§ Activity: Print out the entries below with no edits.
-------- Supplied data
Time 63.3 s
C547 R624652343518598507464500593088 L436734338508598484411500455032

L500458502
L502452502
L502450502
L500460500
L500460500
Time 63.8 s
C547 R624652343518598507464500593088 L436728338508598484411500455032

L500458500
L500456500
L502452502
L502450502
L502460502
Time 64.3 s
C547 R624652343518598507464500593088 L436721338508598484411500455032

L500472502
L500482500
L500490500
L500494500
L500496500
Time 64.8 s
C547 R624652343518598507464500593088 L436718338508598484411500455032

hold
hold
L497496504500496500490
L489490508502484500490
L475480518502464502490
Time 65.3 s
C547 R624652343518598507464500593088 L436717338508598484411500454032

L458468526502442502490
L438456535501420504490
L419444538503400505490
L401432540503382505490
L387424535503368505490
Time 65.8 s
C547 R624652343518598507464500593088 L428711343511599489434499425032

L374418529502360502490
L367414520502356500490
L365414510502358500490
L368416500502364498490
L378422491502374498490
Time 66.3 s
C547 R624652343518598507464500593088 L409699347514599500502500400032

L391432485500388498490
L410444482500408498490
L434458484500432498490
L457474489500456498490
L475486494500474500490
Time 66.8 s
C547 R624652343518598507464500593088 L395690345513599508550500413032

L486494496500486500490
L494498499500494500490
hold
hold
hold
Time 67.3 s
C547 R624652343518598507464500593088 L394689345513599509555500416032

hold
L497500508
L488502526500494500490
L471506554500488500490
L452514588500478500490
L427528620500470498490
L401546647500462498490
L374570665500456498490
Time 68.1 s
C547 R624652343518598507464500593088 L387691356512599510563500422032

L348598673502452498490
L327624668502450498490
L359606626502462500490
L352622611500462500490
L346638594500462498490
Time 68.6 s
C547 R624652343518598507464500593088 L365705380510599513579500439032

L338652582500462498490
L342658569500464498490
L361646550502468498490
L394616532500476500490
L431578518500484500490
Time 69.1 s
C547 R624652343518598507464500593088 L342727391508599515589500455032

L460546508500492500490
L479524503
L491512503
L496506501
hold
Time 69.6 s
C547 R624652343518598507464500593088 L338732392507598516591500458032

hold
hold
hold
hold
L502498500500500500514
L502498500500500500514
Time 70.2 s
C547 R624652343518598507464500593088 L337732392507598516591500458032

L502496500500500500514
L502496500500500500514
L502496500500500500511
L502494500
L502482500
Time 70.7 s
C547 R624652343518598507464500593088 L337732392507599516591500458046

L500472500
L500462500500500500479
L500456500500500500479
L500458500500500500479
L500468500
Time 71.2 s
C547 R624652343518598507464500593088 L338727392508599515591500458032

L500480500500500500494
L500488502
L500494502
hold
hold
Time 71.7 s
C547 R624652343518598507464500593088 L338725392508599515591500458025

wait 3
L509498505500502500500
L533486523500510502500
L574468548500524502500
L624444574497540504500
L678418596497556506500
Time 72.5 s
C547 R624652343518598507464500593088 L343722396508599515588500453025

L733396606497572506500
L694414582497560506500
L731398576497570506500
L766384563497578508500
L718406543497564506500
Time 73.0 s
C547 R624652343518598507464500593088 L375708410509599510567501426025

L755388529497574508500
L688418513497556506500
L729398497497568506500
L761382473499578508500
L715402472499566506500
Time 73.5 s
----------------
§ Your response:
Time 63.3 s
C547 R624652343518598507464500593088 L436734338508598484411500455032

L500458502
L502452502
L502450502
L500460500
L500460500
Time 63.8 s
C547 R624652343518598507464500593088 L436728338508598484411500455032

L500458500
L500456500
L502452502
L502450502
L502460502
Time 64.3 s
C547 R624652343518598507464500593088 L436721338508598484411500455032

L500472502
L500482500
L500490500
L500494500
L500496500
Time 64.8 s
C547 R624652343518598507464500593088 L436718338508598484411500455032

hold
hold
L497496504500496500490
L489490508502484500490
L475480518502464502490
Time 65.3 s
C547 R624652343518598507464500593088 L436717338508598484411500454032

L458468526502442502490
L438456535501420504490
L419444538503400505490
L401432540503382505490
L387424535503368505490
Time 65.8 s
C547 R624652343518598507464500593088 L428711343511599489434499425032

L374418529502360502490
L367414520502356500490
L365414510502358500490
L368416500502364498490
L378422491502374498490
Time 66.3 s
C547 R624652343518598507464500593088 L409699347514599500502500400032

L391432485500388498490
L410444482500408498490
L434458484500432498490
L457474489500456498490
L475486494500474500490
Time 66.8 s
C547 R624652343518598507464500593088 L395690345513599508550500413032

L486494496500486500490
L494498499500494500490
hold
hold
hold
Time 67.3 s
C547 R624652343518598507464500593088 L394689345513599509555500416032

hold
L497500508
L488502526500494500490
L471506554500488500490
L452514588500478500490
L427528620500470498490
L401546647500462498490
L374570665500456498490
Time 68.1 s
C547 R624652343518598507464500593088 L387691356512599510563500422032

L348598673502452498490
L327624668502450498490
L359606626502462500490
L352622611500462500490
L346638594500462498490
Time 68.6 s
C547 R624652343518598507464500593088 L365705380510599513579500439032

L338652582500462498490
L342658569500464498490
L361646550502468498490
L394616532500476500490
L431578518500484500490
Time 69.1 s
C547 R624652343518598507464500593088 L342727391508599515589500455032

L460546508500492500490
L479524503
L491512503
L496506501
hold
Time 69.6 s
C547 R624652343518598507464500593088 L338732392507598516591500458032

hold
hold
hold
hold
L502498500500500500514
L502498500500500500514
Time 70.2 s
C547 R624652343518598507464500593088 L337732392507598516591500458032

L502496500500500500514
L502496500500500500514
L502496500500500500511
L502494500
L502482500
Time 70.7 s
C547 R624652343518598507464500593088 L337732392507599516591500458046

L500472500
L500462500500500500479
L500456500500500500479
L500458500500500500479
L500468500
Time 71.2 s
C547 R624652343518598507464500593088 L338727392508599515591500458032

L500480500500500500494
L500488502
L500494502
hold
hold
Time 71.7 s
C547 R624652343518598507464500593088 L338725392508599515591500458025

wait 3
L509498505500502500500
L533486523500510502500
L574468548500524502500
L624444574497540504500
L678418596497556506500
Time 72.5 s
C547 R624652343518598507464500593088 L343722396508599515588500453025

L733396606497572506500
L694414582497560506500
L731398576497570506500
L766384563497578508500
L718406543497564506500
Time 73.0 s
C547 R624652343518598507464500593088 L375708410509599510567501426025

L755388529497574508500
L688418513497556506500
L729398497497568506500
L761382473499578508500
L715402472499566506500
Time 73.5 s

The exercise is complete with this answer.